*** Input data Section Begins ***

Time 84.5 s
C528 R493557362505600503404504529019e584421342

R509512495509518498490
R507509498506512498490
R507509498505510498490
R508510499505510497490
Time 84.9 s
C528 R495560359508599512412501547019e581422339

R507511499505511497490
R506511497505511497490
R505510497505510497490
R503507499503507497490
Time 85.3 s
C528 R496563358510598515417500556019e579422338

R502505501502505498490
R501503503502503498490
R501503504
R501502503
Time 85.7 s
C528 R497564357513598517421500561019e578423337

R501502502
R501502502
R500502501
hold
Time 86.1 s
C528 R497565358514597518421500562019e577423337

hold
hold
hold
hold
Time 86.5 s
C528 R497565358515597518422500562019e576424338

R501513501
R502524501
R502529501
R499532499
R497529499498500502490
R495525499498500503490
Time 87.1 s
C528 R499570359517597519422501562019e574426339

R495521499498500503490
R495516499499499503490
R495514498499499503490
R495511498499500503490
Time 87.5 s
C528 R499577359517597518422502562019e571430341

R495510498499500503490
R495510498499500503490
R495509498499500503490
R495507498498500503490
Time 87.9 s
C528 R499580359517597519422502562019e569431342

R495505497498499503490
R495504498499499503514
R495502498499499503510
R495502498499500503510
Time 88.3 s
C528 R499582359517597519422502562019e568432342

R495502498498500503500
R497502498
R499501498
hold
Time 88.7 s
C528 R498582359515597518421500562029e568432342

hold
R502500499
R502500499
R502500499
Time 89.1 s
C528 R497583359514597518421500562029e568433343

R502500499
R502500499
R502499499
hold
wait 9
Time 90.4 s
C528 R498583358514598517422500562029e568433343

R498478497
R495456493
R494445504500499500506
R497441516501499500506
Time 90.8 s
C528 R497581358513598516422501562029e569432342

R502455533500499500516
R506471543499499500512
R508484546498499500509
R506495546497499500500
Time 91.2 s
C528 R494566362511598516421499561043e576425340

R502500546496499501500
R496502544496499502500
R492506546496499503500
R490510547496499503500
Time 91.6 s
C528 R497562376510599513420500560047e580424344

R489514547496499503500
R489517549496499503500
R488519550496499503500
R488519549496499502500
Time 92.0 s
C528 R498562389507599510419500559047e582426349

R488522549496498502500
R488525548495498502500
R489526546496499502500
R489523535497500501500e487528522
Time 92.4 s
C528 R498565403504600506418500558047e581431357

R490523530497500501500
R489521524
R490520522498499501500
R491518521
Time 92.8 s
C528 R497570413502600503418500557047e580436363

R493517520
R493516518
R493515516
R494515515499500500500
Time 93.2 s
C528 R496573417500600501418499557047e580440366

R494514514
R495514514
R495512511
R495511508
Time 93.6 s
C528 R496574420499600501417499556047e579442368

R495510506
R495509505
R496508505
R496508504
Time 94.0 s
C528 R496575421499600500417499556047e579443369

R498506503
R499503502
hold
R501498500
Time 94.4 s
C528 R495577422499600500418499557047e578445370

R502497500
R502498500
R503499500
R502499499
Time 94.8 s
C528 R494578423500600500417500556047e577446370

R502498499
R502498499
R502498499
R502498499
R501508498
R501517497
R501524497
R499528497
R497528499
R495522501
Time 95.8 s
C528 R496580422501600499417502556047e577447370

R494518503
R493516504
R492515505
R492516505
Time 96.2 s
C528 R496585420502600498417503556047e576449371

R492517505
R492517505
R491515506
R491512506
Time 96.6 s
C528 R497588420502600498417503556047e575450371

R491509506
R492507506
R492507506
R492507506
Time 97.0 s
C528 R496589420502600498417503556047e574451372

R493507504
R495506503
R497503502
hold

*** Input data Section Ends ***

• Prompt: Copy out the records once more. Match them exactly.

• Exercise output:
Time 84.5 s
C528 R493557362505600503404504529019e584421342

R509512495509518498490
R507509498506512498490
R507509498505510498490
R508510499505510497490
Time 84.9 s
C528 R495560359508599512412501547019e581422339

R507511499505511497490
R506511497505511497490
R505510497505510497490
R503507499503507497490
Time 85.3 s
C528 R496563358510598515417500556019e579422338

R502505501502505498490
R501503503502503498490
R501503504
R501502503
Time 85.7 s
C528 R497564357513598517421500561019e578423337

R501502502
R501502502
R500502501
hold
Time 86.1 s
C528 R497565358514597518421500562019e577423337

hold
hold
hold
hold
Time 86.5 s
C528 R497565358515597518422500562019e576424338

R501513501
R502524501
R502529501
R499532499
R497529499498500502490
R495525499498500503490
Time 87.1 s
C528 R499570359517597519422501562019e574426339

R495521499498500503490
R495516499499499503490
R495514498499499503490
R495511498499500503490
Time 87.5 s
C528 R499577359517597518422502562019e571430341

R495510498499500503490
R495510498499500503490
R495509498499500503490
R495507498498500503490
Time 87.9 s
C528 R499580359517597519422502562019e569431342

R495505497498499503490
R495504498499499503514
R495502498499499503510
R495502498499500503510
Time 88.3 s
C528 R499582359517597519422502562019e568432342

R495502498498500503500
R497502498
R499501498
hold
Time 88.7 s
C528 R498582359515597518421500562029e568432342

hold
R502500499
R502500499
R502500499
Time 89.1 s
C528 R497583359514597518421500562029e568433343

R502500499
R502500499
R502499499
hold
wait 9
Time 90.4 s
C528 R498583358514598517422500562029e568433343

R498478497
R495456493
R494445504500499500506
R497441516501499500506
Time 90.8 s
C528 R497581358513598516422501562029e569432342

R502455533500499500516
R506471543499499500512
R508484546498499500509
R506495546497499500500
Time 91.2 s
C528 R494566362511598516421499561043e576425340

R502500546496499501500
R496502544496499502500
R492506546496499503500
R490510547496499503500
Time 91.6 s
C528 R497562376510599513420500560047e580424344

R489514547496499503500
R489517549496499503500
R488519550496499503500
R488519549496499502500
Time 92.0 s
C528 R498562389507599510419500559047e582426349

R488522549496498502500
R488525548495498502500
R489526546496499502500
R489523535497500501500e487528522
Time 92.4 s
C528 R498565403504600506418500558047e581431357

R490523530497500501500
R489521524
R490520522498499501500
R491518521
Time 92.8 s
C528 R497570413502600503418500557047e580436363

R493517520
R493516518
R493515516
R494515515499500500500
Time 93.2 s
C528 R496573417500600501418499557047e580440366

R494514514
R495514514
R495512511
R495511508
Time 93.6 s
C528 R496574420499600501417499556047e579442368

R495510506
R495509505
R496508505
R496508504
Time 94.0 s
C528 R496575421499600500417499556047e579443369

R498506503
R499503502
hold
R501498500
Time 94.4 s
C528 R495577422499600500418499557047e578445370

R502497500
R502498500
R503499500
R502499499
Time 94.8 s
C528 R494578423500600500417500556047e577446370

R502498499
R502498499
R502498499
R502498499
R501508498
R501517497
R501524497
R499528497
R497528499
R495522501
Time 95.8 s
C528 R496580422501600499417502556047e577447370

R494518503
R493516504
R492515505
R492516505
Time 96.2 s
C528 R496585420502600498417503556047e576449371

R492517505
R492517505
R491515506
R491512506
Time 96.6 s
C528 R497588420502600498417503556047e575450371

R491509506
R492507506
R492507506
R492507506
Time 97.0 s
C528 R496589420502600498417503556047e574451372

R493507504
R495506503
R497503502
hold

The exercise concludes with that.